Je me cogne à la foule. Je ne suis plus qu'une plaie ouverte, une douleur lancinante. Mon corps entier se résume au feu de mes entrailles. Les plaies dans ma chair comme une trouée vers les cieux. Perdue dans la douleur, perclue de douleur, abandonnée de vos errances, j'accepte vos frustrations d'anges déchus. Vos déceptions d'hommes castrés. Vos manquements et votre lâcheté. Vos actes manqués. Vos peurs et vos pleurs. Ma peine n'est que le reflet de vos espoirs flétris. Et vos braillements, que je ne sais plus, que je ne sais pas.
Mais si! J'ai su. J'ai su vos yeux lourds d'inachevés, j'ai vu vos mornes abdications, j'ai bu vos ineffables aspirations. Ma pénitence.
Je me heurte à la foule. Froide des urines de sa vie fanée. Puante aussi. Je suis vivant, c'est mon seul péché. Debout devant vos âmes ternes. J'assume vos désirs inexprimés. Je nais dans vos envies éteintes. Je porte le poids de vos maux quand vous courbez sous les fouets de la culpabilité. Et votre jalousie est mon chemin de croix. Les carcasses de vos rêves pavent ma route. Ne croyez pas que je les piétine! Au contraire, j'en savoure chaque contour. Je les enveloppe. Ils m'élèvent. J'envisage vos visages, je dévisage vos paniques et m'en voile la face. Je m'emmitoufle de vos fades personnalités. Et ce reflet vous dégoûte. C'est vous que vous crucifiez sur les murs de l'incompréhension. C'est vous que vous vomissez.
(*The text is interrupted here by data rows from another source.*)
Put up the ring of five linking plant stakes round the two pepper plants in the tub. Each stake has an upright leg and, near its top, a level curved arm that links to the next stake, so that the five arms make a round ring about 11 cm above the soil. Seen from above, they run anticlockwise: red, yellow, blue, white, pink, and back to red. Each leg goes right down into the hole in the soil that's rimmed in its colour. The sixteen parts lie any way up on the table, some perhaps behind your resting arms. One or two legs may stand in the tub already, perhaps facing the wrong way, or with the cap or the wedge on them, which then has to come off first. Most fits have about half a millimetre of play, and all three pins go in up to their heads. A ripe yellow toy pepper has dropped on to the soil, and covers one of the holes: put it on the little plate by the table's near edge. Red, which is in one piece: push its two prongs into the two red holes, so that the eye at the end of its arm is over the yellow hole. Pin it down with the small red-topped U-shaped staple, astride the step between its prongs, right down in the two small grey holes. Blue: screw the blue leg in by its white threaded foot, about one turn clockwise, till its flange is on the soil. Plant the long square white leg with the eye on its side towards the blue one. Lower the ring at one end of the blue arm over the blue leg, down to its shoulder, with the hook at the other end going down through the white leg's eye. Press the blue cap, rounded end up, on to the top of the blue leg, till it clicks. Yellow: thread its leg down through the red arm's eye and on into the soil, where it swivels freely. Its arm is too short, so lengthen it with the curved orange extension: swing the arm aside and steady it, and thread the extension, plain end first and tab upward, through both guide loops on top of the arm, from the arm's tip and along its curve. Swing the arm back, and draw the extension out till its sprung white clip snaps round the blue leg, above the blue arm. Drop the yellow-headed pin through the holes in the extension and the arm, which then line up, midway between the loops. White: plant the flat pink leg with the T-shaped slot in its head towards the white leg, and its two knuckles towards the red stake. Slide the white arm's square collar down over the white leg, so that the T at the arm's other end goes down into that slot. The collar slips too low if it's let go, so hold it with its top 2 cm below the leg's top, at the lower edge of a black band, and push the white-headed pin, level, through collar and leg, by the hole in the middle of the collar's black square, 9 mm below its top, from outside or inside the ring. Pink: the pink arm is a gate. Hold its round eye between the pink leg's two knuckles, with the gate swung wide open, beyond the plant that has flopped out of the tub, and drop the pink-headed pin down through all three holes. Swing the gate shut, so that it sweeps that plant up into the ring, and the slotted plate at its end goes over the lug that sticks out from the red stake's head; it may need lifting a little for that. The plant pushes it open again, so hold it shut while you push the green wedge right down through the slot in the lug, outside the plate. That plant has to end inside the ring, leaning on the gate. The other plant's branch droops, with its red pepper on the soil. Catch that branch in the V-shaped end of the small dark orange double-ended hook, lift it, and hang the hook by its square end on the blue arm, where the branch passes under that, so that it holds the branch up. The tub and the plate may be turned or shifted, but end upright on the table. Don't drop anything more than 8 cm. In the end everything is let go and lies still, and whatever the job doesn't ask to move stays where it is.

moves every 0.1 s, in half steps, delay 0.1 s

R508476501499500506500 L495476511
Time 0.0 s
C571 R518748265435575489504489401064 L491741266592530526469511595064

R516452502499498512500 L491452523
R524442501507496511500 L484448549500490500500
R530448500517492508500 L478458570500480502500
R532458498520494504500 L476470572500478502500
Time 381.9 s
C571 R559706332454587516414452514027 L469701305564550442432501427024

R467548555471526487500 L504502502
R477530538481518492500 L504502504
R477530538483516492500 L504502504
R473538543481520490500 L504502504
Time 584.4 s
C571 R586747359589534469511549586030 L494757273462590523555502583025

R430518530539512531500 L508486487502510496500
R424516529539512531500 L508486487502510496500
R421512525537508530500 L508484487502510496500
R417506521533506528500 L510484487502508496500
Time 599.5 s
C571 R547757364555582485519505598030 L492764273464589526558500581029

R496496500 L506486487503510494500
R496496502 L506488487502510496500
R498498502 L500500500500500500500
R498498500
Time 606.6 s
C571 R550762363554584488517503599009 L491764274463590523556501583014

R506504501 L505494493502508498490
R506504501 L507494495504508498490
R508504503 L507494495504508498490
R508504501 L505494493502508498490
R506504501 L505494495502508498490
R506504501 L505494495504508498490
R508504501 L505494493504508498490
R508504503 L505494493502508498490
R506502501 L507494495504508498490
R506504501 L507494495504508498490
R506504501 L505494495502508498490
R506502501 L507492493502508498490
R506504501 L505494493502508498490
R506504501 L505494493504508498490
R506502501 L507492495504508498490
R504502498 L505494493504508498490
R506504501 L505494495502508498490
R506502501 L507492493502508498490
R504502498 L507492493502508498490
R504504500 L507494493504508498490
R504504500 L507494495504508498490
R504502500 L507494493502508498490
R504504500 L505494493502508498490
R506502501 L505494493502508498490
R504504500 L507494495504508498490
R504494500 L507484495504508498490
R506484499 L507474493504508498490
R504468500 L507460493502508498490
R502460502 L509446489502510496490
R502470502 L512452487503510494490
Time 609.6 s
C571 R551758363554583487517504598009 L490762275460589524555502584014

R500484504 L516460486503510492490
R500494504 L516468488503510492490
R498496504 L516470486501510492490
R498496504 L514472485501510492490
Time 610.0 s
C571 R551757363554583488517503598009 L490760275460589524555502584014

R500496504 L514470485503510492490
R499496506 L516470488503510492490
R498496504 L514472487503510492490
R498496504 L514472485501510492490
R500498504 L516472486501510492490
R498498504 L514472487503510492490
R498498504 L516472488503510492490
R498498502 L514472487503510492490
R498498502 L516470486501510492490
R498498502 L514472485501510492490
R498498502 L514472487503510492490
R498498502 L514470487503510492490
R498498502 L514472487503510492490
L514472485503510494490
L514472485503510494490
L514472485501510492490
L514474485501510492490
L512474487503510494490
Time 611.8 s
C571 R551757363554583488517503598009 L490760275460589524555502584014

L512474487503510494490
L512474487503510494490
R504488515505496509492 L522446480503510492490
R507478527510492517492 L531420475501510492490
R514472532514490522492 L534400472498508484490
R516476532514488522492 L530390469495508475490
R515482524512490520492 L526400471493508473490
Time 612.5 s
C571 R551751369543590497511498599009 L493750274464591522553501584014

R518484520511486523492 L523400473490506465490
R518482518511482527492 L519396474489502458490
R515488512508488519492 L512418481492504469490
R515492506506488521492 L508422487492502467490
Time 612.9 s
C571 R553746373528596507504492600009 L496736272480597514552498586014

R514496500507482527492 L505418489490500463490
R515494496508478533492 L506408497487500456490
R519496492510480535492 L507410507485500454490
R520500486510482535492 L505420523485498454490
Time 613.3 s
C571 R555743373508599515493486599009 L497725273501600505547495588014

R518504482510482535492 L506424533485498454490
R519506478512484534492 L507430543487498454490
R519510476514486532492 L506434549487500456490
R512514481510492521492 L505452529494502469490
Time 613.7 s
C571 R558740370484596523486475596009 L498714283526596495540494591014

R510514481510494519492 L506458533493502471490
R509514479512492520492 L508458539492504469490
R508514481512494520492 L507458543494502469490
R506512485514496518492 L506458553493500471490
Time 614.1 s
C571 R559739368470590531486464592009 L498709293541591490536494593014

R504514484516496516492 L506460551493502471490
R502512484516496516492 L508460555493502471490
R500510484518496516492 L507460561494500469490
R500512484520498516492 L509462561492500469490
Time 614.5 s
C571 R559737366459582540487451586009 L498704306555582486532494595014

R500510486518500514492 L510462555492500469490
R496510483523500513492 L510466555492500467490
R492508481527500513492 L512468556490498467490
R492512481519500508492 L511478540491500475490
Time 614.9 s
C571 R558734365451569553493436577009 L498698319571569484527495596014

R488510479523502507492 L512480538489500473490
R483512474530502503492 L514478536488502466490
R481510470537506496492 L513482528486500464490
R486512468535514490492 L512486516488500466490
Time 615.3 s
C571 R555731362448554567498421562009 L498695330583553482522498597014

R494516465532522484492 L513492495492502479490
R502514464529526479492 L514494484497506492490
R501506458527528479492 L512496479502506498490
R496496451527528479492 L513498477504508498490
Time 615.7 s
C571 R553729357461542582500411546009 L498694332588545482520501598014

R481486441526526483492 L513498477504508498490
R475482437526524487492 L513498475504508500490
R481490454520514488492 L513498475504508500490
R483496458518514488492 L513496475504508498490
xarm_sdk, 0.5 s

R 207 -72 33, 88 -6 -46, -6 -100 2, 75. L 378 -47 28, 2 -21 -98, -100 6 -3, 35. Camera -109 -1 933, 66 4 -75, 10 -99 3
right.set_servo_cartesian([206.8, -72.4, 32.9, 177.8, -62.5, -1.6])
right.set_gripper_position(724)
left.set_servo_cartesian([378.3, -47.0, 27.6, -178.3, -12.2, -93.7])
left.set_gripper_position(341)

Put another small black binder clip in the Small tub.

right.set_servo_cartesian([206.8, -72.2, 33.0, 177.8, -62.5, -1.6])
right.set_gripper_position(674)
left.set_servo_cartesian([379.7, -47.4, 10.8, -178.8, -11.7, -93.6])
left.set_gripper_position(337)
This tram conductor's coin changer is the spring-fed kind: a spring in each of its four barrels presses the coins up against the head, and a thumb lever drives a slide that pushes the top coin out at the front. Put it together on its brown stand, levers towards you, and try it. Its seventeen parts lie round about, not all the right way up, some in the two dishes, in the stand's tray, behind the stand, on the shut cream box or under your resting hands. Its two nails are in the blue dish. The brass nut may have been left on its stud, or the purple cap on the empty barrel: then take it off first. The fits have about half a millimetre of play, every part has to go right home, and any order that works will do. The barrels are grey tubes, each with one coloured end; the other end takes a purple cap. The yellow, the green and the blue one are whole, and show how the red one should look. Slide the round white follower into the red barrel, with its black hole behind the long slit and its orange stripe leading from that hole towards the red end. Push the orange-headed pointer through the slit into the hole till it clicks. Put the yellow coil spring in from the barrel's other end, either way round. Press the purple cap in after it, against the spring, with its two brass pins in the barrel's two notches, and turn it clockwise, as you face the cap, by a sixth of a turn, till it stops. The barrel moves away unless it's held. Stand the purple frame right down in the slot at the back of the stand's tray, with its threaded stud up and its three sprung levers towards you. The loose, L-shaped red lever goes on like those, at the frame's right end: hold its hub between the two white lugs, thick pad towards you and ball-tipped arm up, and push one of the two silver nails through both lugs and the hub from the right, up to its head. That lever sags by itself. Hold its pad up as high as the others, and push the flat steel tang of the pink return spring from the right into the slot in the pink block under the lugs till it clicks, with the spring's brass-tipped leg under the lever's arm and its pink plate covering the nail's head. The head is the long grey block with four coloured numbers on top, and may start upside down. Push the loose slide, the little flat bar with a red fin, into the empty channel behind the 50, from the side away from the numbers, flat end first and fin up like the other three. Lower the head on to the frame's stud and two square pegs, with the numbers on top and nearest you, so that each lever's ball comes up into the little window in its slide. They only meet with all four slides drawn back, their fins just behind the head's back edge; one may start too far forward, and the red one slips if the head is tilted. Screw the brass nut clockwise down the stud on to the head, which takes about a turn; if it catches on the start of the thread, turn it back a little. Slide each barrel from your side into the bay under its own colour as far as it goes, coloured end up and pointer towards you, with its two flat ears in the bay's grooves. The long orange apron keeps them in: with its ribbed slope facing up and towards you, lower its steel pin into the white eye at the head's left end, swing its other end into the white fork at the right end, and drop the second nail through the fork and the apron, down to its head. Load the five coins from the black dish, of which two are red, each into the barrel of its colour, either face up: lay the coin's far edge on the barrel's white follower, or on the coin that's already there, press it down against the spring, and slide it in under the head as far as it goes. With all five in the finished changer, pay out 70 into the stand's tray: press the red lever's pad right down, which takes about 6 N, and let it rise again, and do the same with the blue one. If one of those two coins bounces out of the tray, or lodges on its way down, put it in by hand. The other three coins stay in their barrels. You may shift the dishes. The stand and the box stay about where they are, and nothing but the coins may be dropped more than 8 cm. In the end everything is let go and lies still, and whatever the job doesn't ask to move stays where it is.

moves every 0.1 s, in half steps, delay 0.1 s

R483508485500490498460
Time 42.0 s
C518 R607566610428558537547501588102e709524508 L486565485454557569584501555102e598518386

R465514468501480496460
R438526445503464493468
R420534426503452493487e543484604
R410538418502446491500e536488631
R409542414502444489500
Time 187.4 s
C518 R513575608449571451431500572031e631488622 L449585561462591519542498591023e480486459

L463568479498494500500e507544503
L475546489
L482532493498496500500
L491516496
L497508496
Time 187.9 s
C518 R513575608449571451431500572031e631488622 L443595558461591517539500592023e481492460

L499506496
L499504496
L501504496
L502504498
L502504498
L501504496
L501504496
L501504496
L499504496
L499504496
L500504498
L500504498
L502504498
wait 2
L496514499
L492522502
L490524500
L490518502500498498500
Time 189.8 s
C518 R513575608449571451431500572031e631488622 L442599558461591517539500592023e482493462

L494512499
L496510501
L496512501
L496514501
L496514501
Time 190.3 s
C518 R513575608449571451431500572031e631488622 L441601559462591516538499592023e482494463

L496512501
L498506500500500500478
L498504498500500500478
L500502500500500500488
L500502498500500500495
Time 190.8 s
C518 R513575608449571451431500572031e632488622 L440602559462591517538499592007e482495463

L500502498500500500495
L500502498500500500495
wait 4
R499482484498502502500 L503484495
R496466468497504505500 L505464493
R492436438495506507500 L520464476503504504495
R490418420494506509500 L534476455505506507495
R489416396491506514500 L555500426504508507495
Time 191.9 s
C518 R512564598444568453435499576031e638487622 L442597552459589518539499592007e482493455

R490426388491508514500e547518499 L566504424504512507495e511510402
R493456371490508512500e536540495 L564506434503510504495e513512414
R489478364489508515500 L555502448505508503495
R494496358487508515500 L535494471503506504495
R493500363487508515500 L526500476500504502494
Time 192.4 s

La masse m'efface. Aveugles griffant le vide pour tenter de s'en recouvrir. Pantins! Les quelques mats de laine que vos pleurs ont tissés sont maintenant debout sur la plaine, près à recueillir mes bouts de chair. Qu'est-ce que ca fait d'empaler une plaie? J'ai le flanc qui lance. Et vos yeux aux milles facettes viennent butiner mes entrailles pour se repaître de ma substance. Croyez vous ainsi assimiler ma sagesse? Vos clameurs de païens cannibales lapident mon foie. Implorez tant que vous le pouvez, ma vie ne tient pas à ces fils de viande. Qu'importe votre croyance, je ne vous renvoie que vos propres échecs, vos défaites et vos malheurs. Vous faites de moi votre martyr pour exorciser l'insuffisance de vos esprits amputés et de vos soifs baillonées, pour pallier vos manquements d'âmes mutilées. Sacrifiée sur l'autel de vos vies(de) ratées, sanctifiée par votre médiocrité.